Closed jouvin closed 10 years ago
The delayed processing has been broken by the fact that is_executable
method in CAF::Process
runs the command... Thus the delayed processing is configured after the end of the command...
if ( $p->is_executable() ) {
# Delay processing of some signals
delay_signals();
Clearly need at least a workaround in 14.8.0 final release... If the problem is difficult to solve in CAF
whe can make the change in signal handling independent of the fact that we can execute the command...
Forgot my previous comment... is_executable()
is not the problem and doing just what is expected!
I reviewed the code doing the signal handling and could not found anything wrong. The previous commit logs actions related to delayed signal processing at info level. This should help troubleshoot this problem and is a better information for site admins anyway.
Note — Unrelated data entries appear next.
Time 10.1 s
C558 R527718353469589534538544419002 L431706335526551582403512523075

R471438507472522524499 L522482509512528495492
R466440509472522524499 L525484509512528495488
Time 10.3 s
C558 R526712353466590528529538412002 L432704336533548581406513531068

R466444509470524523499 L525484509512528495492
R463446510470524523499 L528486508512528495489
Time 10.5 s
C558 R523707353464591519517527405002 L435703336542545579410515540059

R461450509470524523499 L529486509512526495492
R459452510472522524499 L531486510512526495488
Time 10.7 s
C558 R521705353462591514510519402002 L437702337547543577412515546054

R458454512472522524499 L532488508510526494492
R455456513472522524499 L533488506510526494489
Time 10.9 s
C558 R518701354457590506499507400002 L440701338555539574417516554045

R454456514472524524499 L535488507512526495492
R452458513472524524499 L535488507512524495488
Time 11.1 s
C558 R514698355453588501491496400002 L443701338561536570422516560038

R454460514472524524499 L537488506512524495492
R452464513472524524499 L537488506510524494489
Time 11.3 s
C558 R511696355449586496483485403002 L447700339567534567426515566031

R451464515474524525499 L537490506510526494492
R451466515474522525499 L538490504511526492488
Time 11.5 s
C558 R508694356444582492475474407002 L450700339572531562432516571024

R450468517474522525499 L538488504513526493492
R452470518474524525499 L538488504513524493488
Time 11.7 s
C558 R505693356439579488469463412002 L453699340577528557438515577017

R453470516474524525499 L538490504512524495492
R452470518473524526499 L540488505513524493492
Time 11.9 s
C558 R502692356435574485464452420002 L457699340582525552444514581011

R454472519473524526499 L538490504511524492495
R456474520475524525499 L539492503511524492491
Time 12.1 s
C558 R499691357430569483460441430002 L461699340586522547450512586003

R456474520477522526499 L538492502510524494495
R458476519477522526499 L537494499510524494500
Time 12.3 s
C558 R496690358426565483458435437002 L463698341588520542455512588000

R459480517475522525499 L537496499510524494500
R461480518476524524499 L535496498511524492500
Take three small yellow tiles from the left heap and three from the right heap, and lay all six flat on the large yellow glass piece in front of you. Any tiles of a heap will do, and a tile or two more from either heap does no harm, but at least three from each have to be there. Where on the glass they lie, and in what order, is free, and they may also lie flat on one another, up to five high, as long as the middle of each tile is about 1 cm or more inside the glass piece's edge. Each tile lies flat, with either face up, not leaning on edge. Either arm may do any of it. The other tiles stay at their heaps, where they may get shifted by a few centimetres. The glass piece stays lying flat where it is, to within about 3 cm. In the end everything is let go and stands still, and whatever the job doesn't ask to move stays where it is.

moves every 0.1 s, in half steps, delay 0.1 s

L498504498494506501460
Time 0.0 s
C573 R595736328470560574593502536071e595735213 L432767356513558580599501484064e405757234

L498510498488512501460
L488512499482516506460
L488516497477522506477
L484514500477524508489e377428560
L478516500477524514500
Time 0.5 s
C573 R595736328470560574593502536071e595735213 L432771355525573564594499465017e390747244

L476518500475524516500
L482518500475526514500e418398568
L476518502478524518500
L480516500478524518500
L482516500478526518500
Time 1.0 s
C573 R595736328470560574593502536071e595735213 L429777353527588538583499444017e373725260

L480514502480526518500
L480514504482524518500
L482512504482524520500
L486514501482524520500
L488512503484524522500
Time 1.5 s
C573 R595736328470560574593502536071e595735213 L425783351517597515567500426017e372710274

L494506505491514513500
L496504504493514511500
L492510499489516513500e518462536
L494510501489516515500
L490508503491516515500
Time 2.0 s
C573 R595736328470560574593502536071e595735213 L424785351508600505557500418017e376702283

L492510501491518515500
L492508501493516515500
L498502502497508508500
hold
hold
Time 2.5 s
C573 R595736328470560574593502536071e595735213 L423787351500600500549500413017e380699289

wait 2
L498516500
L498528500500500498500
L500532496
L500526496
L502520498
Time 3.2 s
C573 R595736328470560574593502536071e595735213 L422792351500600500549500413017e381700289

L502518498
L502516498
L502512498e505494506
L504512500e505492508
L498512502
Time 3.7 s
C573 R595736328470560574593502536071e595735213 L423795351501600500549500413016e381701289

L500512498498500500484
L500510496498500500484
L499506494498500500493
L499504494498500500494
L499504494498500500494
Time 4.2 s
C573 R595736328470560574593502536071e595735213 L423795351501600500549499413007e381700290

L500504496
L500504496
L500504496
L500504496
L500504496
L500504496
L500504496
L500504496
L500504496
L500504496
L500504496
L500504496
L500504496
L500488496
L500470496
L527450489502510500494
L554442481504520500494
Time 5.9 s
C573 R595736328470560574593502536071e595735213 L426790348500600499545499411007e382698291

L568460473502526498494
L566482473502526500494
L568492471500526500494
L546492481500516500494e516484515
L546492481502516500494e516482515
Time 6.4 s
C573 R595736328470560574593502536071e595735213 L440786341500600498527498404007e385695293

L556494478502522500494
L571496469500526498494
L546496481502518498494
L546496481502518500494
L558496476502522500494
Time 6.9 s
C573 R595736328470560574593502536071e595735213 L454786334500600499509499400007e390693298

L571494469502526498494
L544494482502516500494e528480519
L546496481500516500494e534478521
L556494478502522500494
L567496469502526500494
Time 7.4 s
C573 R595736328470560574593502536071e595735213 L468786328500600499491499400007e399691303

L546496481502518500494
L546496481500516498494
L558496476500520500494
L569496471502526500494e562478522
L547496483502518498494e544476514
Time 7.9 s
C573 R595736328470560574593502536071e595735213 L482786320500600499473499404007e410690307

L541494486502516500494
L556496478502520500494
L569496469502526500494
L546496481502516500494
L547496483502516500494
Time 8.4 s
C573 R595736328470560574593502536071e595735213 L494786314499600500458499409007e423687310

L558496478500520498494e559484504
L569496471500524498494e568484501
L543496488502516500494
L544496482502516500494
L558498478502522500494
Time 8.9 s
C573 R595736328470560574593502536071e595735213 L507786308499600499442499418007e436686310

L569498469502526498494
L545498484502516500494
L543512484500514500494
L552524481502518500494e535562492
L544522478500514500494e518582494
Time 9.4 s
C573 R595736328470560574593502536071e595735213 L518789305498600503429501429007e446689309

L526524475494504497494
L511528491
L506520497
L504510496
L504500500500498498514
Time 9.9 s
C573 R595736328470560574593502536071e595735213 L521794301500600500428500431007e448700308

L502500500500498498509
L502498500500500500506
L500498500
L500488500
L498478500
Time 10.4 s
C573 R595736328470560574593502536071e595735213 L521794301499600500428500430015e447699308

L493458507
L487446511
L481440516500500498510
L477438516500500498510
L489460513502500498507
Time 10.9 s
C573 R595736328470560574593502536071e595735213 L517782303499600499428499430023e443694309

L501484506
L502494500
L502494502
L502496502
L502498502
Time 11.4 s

I suggest merging this in 14.8.0 and going on with the release. The problem itself is harmless with the ncm-spma
fix and the improved logging will help to troubleshoot the problem... at next Quattor update after the release (next release RC).
More debugging will be analysed during RC cycle.
After detailed analysis of logs during 14.10.0-rc2, I confirm that everything works as expected. The uncompleted YUM transactions cannot be seen anymore but this is probably due to the fact that ncm-spma
runs yum-complete-transaction
. Anyway, with delayed signal processing, there should be no uncompleted transaction left...
There are as many restarts of ncm-ncd
as there are RPM scripts doing a ncm-cdispd
restart... Currently we have two: ncm-cdispd
and ncm-cdp-listend
. There is not much that can be done as the new ncm-cdispd
process is started immediately, before completion of the existing one, and waits for the first one to complete before really running the components (ncm-ncd
lock). Apart the fact that this is a bit surprising when you look at the logs, this is harmless (as long as configuration module are idempotent... but they need to be by design!) and avoid a more complex strategy to handle properly TERM
signal.
I'm in favor of closing this issue, if nobody objects it.
Closing after 14.10.0-RC3... Reopen if seen again or if any sign of a hidden problem...
After deployment of a new Quattor version, there are 2 uncomplete YUM transaction left in 14.8.0-rc5 (https://github.com/quattor/release/issues/54). This means that delayed signal processing does not work as expected, at least during the upgrade process. It was well tested when added in July but a race condition may be present...
This is harmless as we run
yum-complete-transaction
as part of SPMA, as long as https://github.com/quattor/configuration-modules-core/issues/294 is merged.This issue probably explains #14.